Hypergradient Optimization

A brief introduction about the Hypergradient optimization for Hyperparameter optimization. It is considered as the relation between parameters and hyperparameters of the model for the better selection of hyperparameters.

A small intro

The increasing complexity of machine learning algorithms has driven a large amount of research in the area of hyperparameter optimization(HO). The core idea is to use a validation set to construct a response of the hyperparameters and explore the hyperparameter space to seek the optimum. Early approaches based on grid search is quickly becoming impractical.It is so because the number of hyperparameter is increasing and are even outperformed by random search. Given high computation cost of evaluating the response function, Bayesian optimization approaches provide a natural framework and has been extensively studied. Here we’ll discuss an alternative approach where gradient-based algorithms are used to optimize the performance on a validation set with respect to hyperparameters. The validation error should be evaluated at a minimizer of the training objective.

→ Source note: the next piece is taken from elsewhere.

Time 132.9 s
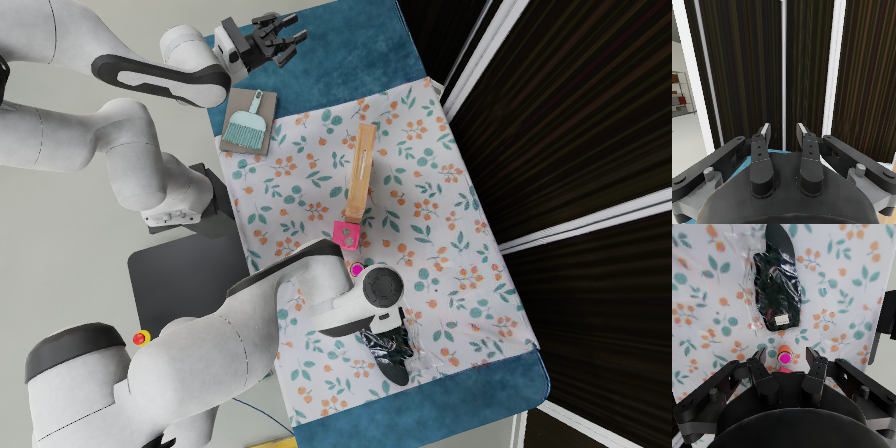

To understand any of the approach stated above, let’s first understand what the actual problem of optimization is. Let’s try to reach at the beggining, which is mathematical expression of the problem. We focus on training procedures based on the optimization of an objective function $L$ with respect to $w$ (e.g. the regularized average training loss for the neural nets with weights $w$). We see the training procedure by stochastic gradient descent (or one of its variants like momentum, RMSProp, Adam, etc.) as a dynamical system with a state $s_t$ $\in$ $R^d$ that collects weights and possible accessory variables. The dynamics are defined by the system of equations:

$s_t = \Phi_t(s_{t-1}, \lambda), t = 1,...,T$

where $T$ is the number of itterations, $s_0$ contains initial weights and initial accessory variables and $t \in {1,…,T}$ is the $t$- step of the optimization algorithm,i.e. on mini-batch $t$. Finally, $\lambda$ $\in$ $R^m$ is the vector of hyperparameters that we wish to tune.

Let’s also take a simple example like training a neural network by gradient descent with momentum(GDM), in which case $s_t = (v_t, w_t)$ and,

$v_t = \mu v_{t-1} + \nabla J_t(w_{t-1})$ $w_t = w_{t-1} - \eta (\mu v_{t-1} - \nabla J_t(w_{t-1}))$

where $J_t$ is the objective function associated with the $t$-th mini-batch, $\mu$ is the rate and $\eta$ is the momentum. In this example, $\lambda = (\mu, \eta)$. Here $s_1,…,s_T$ implicitly depend on the vector of hyperparameter $\lambda$. Our goal is to optimize this hyperparameter according to certain error function $E$ evaluated at last iterate $s_T$. We wish to solve the problem $\min{\lambda \in \Lambda} f(\lambda)$ where the set $\Lambda$ incorporates constraints on the hyperparameters, and the response function $f$ is defined at $\lambda$ as $ f(\lambda) = \textit{E}(s_T(\lambda))$. Now, to minimize $f$($\lambda$) we first have to compute the gradient of $f(\lambda)$(or hypergradient) with respect to $\lambda$, which can be computed by chain rule,

$\nabla f(\lambda) = \nabla E(s_T) \frac{ds_T}{d\lambda}$

where $\frac{ds_T}{d \lambda}$ is formed by total derivative of the component of $s_T$ with respect to the component of $\lambda$. As $s_t = (s_{t-1}, \lambda)$, the operators $\Phi_t$ depends on the hyperparameter $\lambda$ both directly by its expression and indirectly through the state $s_{t-1}$. Using again the chain rule we have, for every $t \in {1,…,T}$,

$\frac{ds_t}{d\lambda} = \frac{\partial \Phi_t(s_{t-1})}{\partial s_{t-1}} \frac{ds_{t-1}}{d \lambda} + \frac{ds_t}{d \lambda}$

Defining,

$Z_t=\frac{ds_t}{d\lambda}, A_t = \frac{\partial\Phi_t(s_{t-1})} {\partial s_{t-1}}, \textit{B_t} = \frac{ds_t}{d \lambda}$ the equation can be written as,

$\nabla f(\lambda) = \nabla E(s_T) Z_t = \nabla E(s_T) (A_t Z_{t-1} + B_t)$

This can be calculated by recursively calculating $Z_t$, which lead to the final expression:

$\nabla f(\lambda) = \nabla\textit{E(s_T)} \sum_{t=1}^{T} (\prod_{s=t+1}^{T} A_s)B_t$

Now as we have calculated the hypergradient we can update our hyperparameter using this after every epoch of training.